Suggestion de lecture alors que le beau temps revient et qu’il est si agréable de s’allonger à l’ombre avec un bon roman : prenez dans les mains Corps et Âme de Franck Conroy (folio poche), et vous ne le lâcherez plus!

Ce roman accompagne le parcours artistique d’un pianiste Claude Rawlings, hanté par le mystère de ses origines paternelles mais touché par la baguette magique de la chance continuelle, celle dont on profite si on sait la reconnaître et si on se donne les moyens de la faire fructifier. En effet, les rencontres successives de différents mentors en musique, en culture, en amitié et en amour lui permettront de progresser jusqu’à devenir un interprète surdoué et un compositeur renouvelant les cadres habituels de la musique contemporaine de son époque. On parcourt New York avec lui, puis on s’éloigne un peu, et de plus en plus jusqu’à Londres où il rejoint le London Symphonic Orchestra (Londres reste aujourd’hui un haut lieu d’accès à la musique… pour tous – petite parenthèse). On travaille avec lui les gammes, les études, les exercices techniques, les déchiffrages, tout ce qui rend l’apprentissage peu amusant parce qu’il ne privéligie par les morceaux, mais la capacité à pouvoir tout jouer… c’était l’enfer pour moi de passer des heures sur les partitions de Hanon et Czerny… Les professeurs de piano n’ont que rarement l’art et la manière de présenter l’intérêt de ces exercices qu’on réalise le plus souvent en se raidissant, surtout si l’on doit mettre un jeton sur les mains qui ne doit surtout pas tomber… J’ai revécu de grands moments avec ce roman… La comparaison s’arrête là, puisque Claude travaille le piano contrairement à moi avec une extrême rigueur et ténacité et surtout du grand talent!… Il entend les notes et l’âme des notes. Il vit sa musique, il vit les auteurs, il vit les oeuvres, les autres musiciens qui l’accompagnent ou jouent AVEC lui. Il ne s’intéresse même pas à Chopin comme tous les jeunes pianistes qui découvrent l’interprétation, il visite tous les répertoires -j’attendais le bien-aimé Chopin, en vain, mais j’ai découvert en contrepartie d’autres auteurs qu’un  jeune peut aussi jouer avec toute la générosite possible.

Il manque juste la bande-son quand on lit mais l’impulsion est là pour redécouvrir Bartok que je n’ai jamais compris, et bien d’autres, et le jazz aussi.
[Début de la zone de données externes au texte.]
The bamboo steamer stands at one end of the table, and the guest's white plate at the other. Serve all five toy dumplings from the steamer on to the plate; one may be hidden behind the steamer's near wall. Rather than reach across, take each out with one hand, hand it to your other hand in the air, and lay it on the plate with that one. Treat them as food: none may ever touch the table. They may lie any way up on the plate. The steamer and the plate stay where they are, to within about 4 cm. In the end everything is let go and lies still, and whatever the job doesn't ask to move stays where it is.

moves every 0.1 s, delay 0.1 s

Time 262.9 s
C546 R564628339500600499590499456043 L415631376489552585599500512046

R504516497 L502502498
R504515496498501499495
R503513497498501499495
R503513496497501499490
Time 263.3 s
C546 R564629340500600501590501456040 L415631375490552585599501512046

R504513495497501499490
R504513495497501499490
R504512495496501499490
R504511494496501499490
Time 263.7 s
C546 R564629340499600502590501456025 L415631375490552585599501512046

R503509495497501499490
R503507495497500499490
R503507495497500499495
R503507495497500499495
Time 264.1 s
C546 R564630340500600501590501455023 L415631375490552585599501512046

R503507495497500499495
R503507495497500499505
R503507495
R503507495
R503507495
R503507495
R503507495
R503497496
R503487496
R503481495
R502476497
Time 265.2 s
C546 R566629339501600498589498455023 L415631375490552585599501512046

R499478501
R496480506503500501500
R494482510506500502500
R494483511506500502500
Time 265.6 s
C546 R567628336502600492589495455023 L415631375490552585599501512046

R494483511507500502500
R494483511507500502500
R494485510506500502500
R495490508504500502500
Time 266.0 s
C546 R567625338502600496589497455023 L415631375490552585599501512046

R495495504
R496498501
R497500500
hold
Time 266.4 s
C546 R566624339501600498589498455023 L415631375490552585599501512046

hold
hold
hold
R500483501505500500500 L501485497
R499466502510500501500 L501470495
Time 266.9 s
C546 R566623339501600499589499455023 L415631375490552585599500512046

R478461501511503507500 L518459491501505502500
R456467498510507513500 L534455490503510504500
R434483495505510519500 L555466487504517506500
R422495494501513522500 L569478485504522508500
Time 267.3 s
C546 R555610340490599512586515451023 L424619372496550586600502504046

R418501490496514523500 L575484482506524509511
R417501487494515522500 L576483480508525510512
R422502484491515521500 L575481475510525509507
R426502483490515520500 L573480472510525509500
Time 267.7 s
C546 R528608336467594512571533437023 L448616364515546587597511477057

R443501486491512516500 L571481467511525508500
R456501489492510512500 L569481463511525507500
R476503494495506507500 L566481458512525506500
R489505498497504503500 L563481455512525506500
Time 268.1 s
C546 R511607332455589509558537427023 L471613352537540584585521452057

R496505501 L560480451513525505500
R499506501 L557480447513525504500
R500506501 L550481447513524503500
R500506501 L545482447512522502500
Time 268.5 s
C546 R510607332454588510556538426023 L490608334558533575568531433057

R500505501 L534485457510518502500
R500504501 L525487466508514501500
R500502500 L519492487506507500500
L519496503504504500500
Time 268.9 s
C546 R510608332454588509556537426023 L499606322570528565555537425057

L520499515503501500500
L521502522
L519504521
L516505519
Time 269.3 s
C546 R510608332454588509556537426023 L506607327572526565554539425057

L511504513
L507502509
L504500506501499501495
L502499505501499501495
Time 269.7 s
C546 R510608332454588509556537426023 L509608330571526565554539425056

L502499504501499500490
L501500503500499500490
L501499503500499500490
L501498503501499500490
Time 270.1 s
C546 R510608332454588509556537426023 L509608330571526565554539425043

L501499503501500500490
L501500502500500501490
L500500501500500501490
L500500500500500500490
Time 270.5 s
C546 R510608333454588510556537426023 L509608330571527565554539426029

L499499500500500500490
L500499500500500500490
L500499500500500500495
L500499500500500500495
Je suis sûre qu’on pourrait en faire un film magnifique, un mélange de Shine de Scott Hicks pour l’enchantement musical et de l’Oeuvre de Dieu la Part du Diable pour la saga romancée filmée (film de Lasse Hallström tiré du chef d’oeuvre de mon auteur fétiche John Irving)…

L’histoire commence dans les années quarante, et nous laisse en haleine pendant plus de vingt ans, au gré des chances, des rencontres et des tourments d’un pianiste inoubliable. Un roman à lire corps et âme.

Un des grands moments du roman et un tournant dans la vie de Claude Rawlings, le festival lors duquel il joua le Concerto pour deux pianos de Mozart avec un de ses maîtres. Une belle découverte.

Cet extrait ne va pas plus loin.